When you haven’t blogged for nine months it’s hard to know whether to start with a grovelling apology to, an explanation of your time or to blatantly ignore it. I’ll opt for blatantly ignore it. Phew, glad that’s out of the way.
When Freya was born it brought about a moral panic that I didn’t feel when Ewan was born. Why? Because I believe that the world will open it’s possibilities to her brother in a way that is not available to her through no fault of her own and I panicked about what I would do about that. I believe she will be held to scrutiny in a way her brother will not. In childhood he will be expected to be boisterous, loud, strong, muddy and wild. Basically, all the fun characteristics of childhood. She will be expected to be pretty, well behaved, polite and caring. I hear it everyday in parents and childminders. There’s the despair at out of gender characteristics, expectations that children will grow into their roles. “She’s more like a boy these days but hopefully school will help her calm down a bit”. “He’s really gentle isn’t he, not like the rest of the boys”.
In adulthood every statistic across the board says that Ewan will be hired more readily, paid more and promoted faster. Already people point out how Ewan is not a typical boisterous boy. But the truth is he doesn’t have to match any stereotype of a boy or man to have the odds stacked in his favour. His genitalia has decided that. This doesn’t mean women and girls are to be pitied but you can’t look at the wealth of information available and say that the world will treat them the same regardless of their genitalia. It’s just not true. But yet I feel like it can’t be how things really are. Not for my little girl. She has as fair a chance as any man at interview. Statistics say otherwise. She could lead the world if she wants to. Statistics say otherwise. She’ll have her body autonomy respected by those she meets. Statistics say otherwise. She won’t be judged on her looks any more than Ewan will be. Statistics say otherwise.
So, what do I want Freya to know heading into this world?
After reading Chimamanda Ngozi Adiche’s suggestions on raising a feminist daughter I had this sinking feeling that I’m already letting the side down! I didn’t even get past her first suggestion without feeling inadequate.

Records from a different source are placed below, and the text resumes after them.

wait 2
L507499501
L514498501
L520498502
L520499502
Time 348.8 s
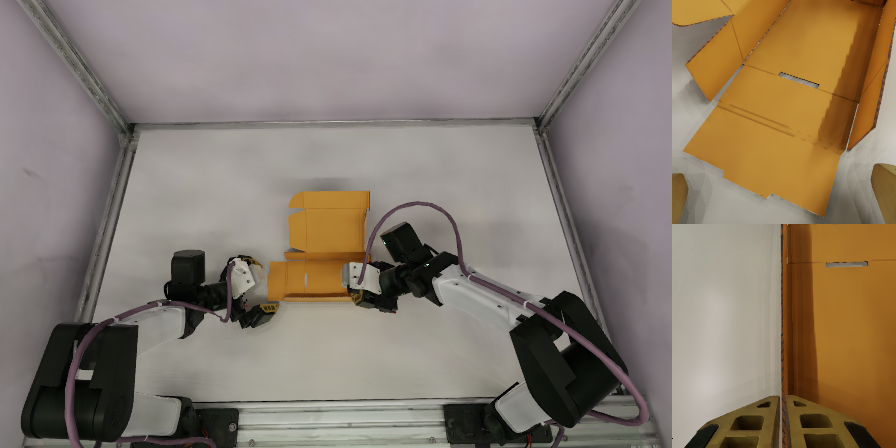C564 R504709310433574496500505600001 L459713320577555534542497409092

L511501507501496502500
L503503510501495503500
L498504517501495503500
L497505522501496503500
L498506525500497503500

“Be a full person. Motherhood is a glorious gift, but do not define yourself solely by motherhood. Be a full person…You don’t even have to love your job; you can merely love what your job does for you – the confidence and self-fulfillment that come with doing and earning. Reject the idea of motherhood and work as mutually exclusive.”
Feck, staying at home is not in the manual! I’ve dropped the ball on the first suggestion in raising a daughter and I fully understand her reasoning.
When Freya was born I felt like I wanted her to know that I was more than this. I wanted her to know that women can be more the child carer’s, more than keeping the house somewhat tidy-ish, more than a part time blogger. That women have options, greater more valued options than the ones I have chosen.
But as the months move on I’m learning more and more and her strength is teaching me a thing or two. From hours after her birth the nurses and midwives didn’t comment on her looks but on how strong she was. Her body showed it’s strength from a few short hours after her birth. I revealed in their words. I soaked them in and I knew them to be true of her. At nine months doctors were saying she has under developed hips that require intervention yet she was crawling and standing holding on to something and trying to pull herself up onto every object within reach. When Ewan hurt her in play she turns her head and screams at him in defiance and rage. When she drops something she will screech to have it returned to her, we leap with haste. We bow to her will for we know this lady is not for turning.
So as she grows and the world starts to look more at how she looks, her red hair,her weight I think back to those early hours of when her strength was her defining characteristic and I wonder how I exemplify it for her.
In truth she has strength in spadefuls but for me, I’m learning. For now strength means holding my position and owning it. I want to be at home. I want to be near them when they are so little and the world is so big. I want to be the one picking her up from her nap. I want to be here. We can afford for me to be here at home and I choose it. Too often I try and excuse my time. I think of this time as a gap in my life. I explain my choice with half finished sentences and utterances about the productive things I might do soon. But it is not a gap, it is life in it’s fullest and most mundane. I’m a statistic of a woman who will not progress as quickly as my male peers. I am a statistic of a woman who will struggle to get back to the workforce when the time comes. I am a woman who has chosen this way to parent. It is not the right way or the wrong way but it is my way. I have chosen it. I am still a full person.
I am strong enough for her. I am strong enough for myself. I am strong.